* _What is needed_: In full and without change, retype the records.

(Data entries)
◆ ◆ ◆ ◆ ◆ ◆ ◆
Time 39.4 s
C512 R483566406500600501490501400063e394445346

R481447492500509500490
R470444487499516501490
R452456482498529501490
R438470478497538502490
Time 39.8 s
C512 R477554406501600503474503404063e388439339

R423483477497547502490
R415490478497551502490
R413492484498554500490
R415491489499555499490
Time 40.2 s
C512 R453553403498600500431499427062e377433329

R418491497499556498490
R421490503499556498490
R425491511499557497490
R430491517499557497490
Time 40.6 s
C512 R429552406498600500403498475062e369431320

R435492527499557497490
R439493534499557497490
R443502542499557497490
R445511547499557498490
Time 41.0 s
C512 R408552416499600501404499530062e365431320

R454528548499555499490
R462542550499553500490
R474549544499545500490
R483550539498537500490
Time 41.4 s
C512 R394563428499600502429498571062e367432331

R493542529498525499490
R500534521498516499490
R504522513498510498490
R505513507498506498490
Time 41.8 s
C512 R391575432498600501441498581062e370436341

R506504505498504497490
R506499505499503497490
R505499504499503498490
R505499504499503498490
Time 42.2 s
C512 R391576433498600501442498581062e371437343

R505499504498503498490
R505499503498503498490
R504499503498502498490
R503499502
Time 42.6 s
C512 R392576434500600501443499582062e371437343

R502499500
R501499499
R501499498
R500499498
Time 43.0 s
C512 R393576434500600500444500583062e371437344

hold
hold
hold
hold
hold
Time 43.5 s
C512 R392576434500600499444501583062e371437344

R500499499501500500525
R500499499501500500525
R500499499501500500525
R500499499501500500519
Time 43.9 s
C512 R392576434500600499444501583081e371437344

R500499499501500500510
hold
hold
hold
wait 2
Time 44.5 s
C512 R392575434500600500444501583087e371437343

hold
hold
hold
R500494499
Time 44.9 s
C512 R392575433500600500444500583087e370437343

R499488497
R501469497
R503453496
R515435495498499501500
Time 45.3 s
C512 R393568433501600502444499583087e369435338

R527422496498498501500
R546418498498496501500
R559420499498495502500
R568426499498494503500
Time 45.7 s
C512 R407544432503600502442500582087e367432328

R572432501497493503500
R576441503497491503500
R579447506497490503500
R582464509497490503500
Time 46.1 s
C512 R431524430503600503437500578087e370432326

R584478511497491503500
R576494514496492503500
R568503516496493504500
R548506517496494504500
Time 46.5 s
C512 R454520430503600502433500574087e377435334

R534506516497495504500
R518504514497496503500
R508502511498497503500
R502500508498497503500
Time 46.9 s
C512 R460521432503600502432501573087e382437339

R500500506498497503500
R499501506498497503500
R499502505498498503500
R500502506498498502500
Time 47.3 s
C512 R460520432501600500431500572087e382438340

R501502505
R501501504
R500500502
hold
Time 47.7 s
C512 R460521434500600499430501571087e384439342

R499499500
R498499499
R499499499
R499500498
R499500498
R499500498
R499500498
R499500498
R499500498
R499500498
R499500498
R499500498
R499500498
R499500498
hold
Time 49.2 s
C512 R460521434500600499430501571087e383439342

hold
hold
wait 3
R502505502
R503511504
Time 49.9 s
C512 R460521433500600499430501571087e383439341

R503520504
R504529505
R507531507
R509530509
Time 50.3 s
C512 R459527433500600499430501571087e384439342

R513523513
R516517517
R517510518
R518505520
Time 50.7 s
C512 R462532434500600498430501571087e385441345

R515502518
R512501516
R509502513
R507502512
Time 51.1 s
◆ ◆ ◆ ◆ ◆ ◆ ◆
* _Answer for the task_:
Time 39.4 s
C512 R483566406500600501490501400063e394445346

R481447492500509500490
R470444487499516501490
R452456482498529501490
R438470478497538502490
Time 39.8 s
C512 R477554406501600503474503404063e388439339

R423483477497547502490
R415490478497551502490
R413492484498554500490
R415491489499555499490
Time 40.2 s
C512 R453553403498600500431499427062e377433329

R418491497499556498490
R421490503499556498490
R425491511499557497490
R430491517499557497490
Time 40.6 s
C512 R429552406498600500403498475062e369431320

R435492527499557497490
R439493534499557497490
R443502542499557497490
R445511547499557498490
Time 41.0 s
C512 R408552416499600501404499530062e365431320

R454528548499555499490
R462542550499553500490
R474549544499545500490
R483550539498537500490
Time 41.4 s
C512 R394563428499600502429498571062e367432331

R493542529498525499490
R500534521498516499490
R504522513498510498490
R505513507498506498490
Time 41.8 s
C512 R391575432498600501441498581062e370436341

R506504505498504497490
R506499505499503497490
R505499504499503498490
R505499504499503498490
Time 42.2 s
C512 R391576433498600501442498581062e371437343

R505499504498503498490
R505499503498503498490
R504499503498502498490
R503499502
Time 42.6 s
C512 R392576434500600501443499582062e371437343

R502499500
R501499499
R501499498
R500499498
Time 43.0 s
C512 R393576434500600500444500583062e371437344

hold
hold
hold
hold
hold
Time 43.5 s
C512 R392576434500600499444501583062e371437344

R500499499501500500525
R500499499501500500525
R500499499501500500525
R500499499501500500519
Time 43.9 s
C512 R392576434500600499444501583081e371437344

R500499499501500500510
hold
hold
hold
wait 2
Time 44.5 s
C512 R392575434500600500444501583087e371437343

hold
hold
hold
R500494499
Time 44.9 s
C512 R392575433500600500444500583087e370437343

R499488497
R501469497
R503453496
R515435495498499501500
Time 45.3 s
C512 R393568433501600502444499583087e369435338

R527422496498498501500
R546418498498496501500
R559420499498495502500
R568426499498494503500
Time 45.7 s
C512 R407544432503600502442500582087e367432328

R572432501497493503500
R576441503497491503500
R579447506497490503500
R582464509497490503500
Time 46.1 s
C512 R431524430503600503437500578087e370432326

R584478511497491503500
R576494514496492503500
R568503516496493504500
R548506517496494504500
Time 46.5 s
C512 R454520430503600502433500574087e377435334

R534506516497495504500
R518504514497496503500
R508502511498497503500
R502500508498497503500
Time 46.9 s
C512 R460521432503600502432501573087e382437339

R500500506498497503500
R499501506498497503500
R499502505498498503500
R500502506498498502500
Time 47.3 s
C512 R460520432501600500431500572087e382438340

R501502505
R501501504
R500500502
hold
Time 47.7 s
C512 R460521434500600499430501571087e384439342

R499499500
R498499499
R499499499
R499500498
R499500498
R499500498
R499500498
R499500498
R499500498
R499500498
R499500498
R499500498
R499500498
R499500498
hold
Time 49.2 s
C512 R460521434500600499430501571087e383439342

hold
hold
wait 3
R502505502
R503511504
Time 49.9 s
C512 R460521433500600499430501571087e383439341

R503520504
R504529505
R507531507
R509530509
Time 50.3 s
C512 R459527433500600499430501571087e384439342

R513523513
R516517517
R517510518
R518505520
Time 50.7 s
C512 R462532434500600498430501571087e385441345

R515502518
R512501516
R509502513
R507502512
Time 51.1 s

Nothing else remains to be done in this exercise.